Section 1: The Development of Psychology
Ref: pp. 2-16


Wilhelm Wundt & Stanley Hall

· 1879 is often viewed as the "date of birth" for psychology. Wilhelm Wundt wanted to make psychology an independent discipline from physiology and philosophy. He opened the first psych lab in Leipzig in 1879.

· Wundt insisted that psychology be a science, like chemistry or physics. It would be based on empiral (scientific) methods.

· One of Wudnt's students was G. Stanley Hall, who later opened the first psych lab in the USA (at John Hopkins University) and founded the American Psychological Association (APA).


Structuralism & Functionalism

· The first major schools of thought in psychology were structuralism and functionalism.

· The structuralists (led by Edward Tichener) believed the focus of psychology is to analyze consciousness and break it into its basic part.

· One of the methods of structuralism was introspection, which is systematic self-observation of one's conscious experience.

· Structuralists stressed the importance of laboratory study.

· The functionalists were led by William James and they believed psychology should investigate the purpose or function of consciousness.

· Functionalism was influenced by Charles Darwin's idea of natural selection, which states that characteristics which provide an advantage to survival will be "naturally selected" (cf. "survival of the fittest"). Accordingly, James believed that consciousness must be important for the survival of our species.

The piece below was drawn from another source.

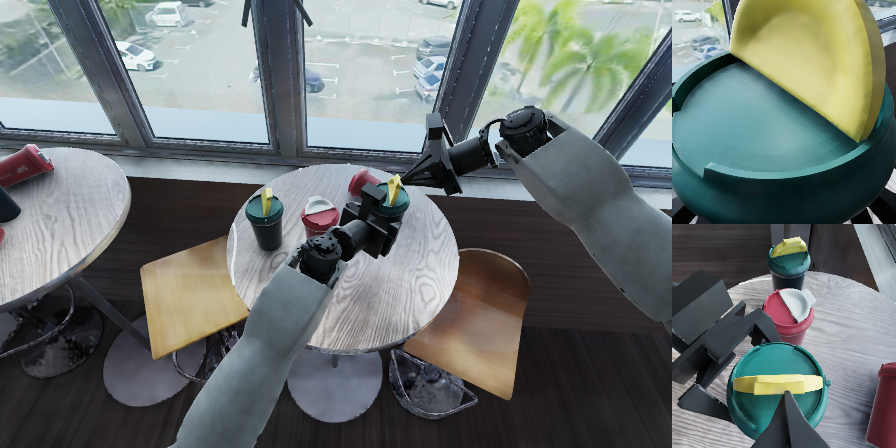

· James also stressed that consciousness was a continuous flow ("stream of consciousness") and should not be broken down in studies.

· Functionalists were also interested in how people functioned in the real world, so they studied psychology in practical areas like child development and gender roles.


Behaviorism: Watson & Pavlov

· John B. Watson promoted behaviorism, which believed that psychology should only study observable behavior.

· Watson's work first asked the critical question of nature versus nurture. How much of a person's behavior is the result of heredity (nature) and how much is a result of environment (nurture)?

· Watson believed very much in the shaping influence of environment.

· Behaviorists looked at psychology as a series of behaviors (responses) caused by the environment (stimuli). Because of the stimulus-response focus of behaviorism, it is sometimes called S-R psychology.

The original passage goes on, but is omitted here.